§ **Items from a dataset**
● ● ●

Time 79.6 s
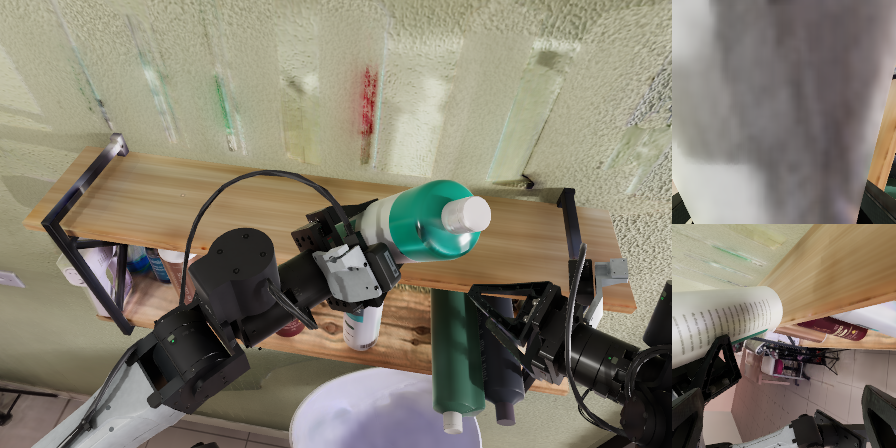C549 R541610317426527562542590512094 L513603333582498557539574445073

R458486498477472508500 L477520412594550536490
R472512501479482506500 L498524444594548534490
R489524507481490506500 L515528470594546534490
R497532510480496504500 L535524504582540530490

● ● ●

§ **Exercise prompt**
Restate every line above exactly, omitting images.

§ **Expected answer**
Time 79.6 s
C549 R541610317426527562542590512094 L513603333582498557539574445073

R458486498477472508500 L477520412594550536490
R472512501479482506500 L498524444594548534490
R489524507481490506500 L515528470594546534490
R497532510480496504500 L535524504582540530490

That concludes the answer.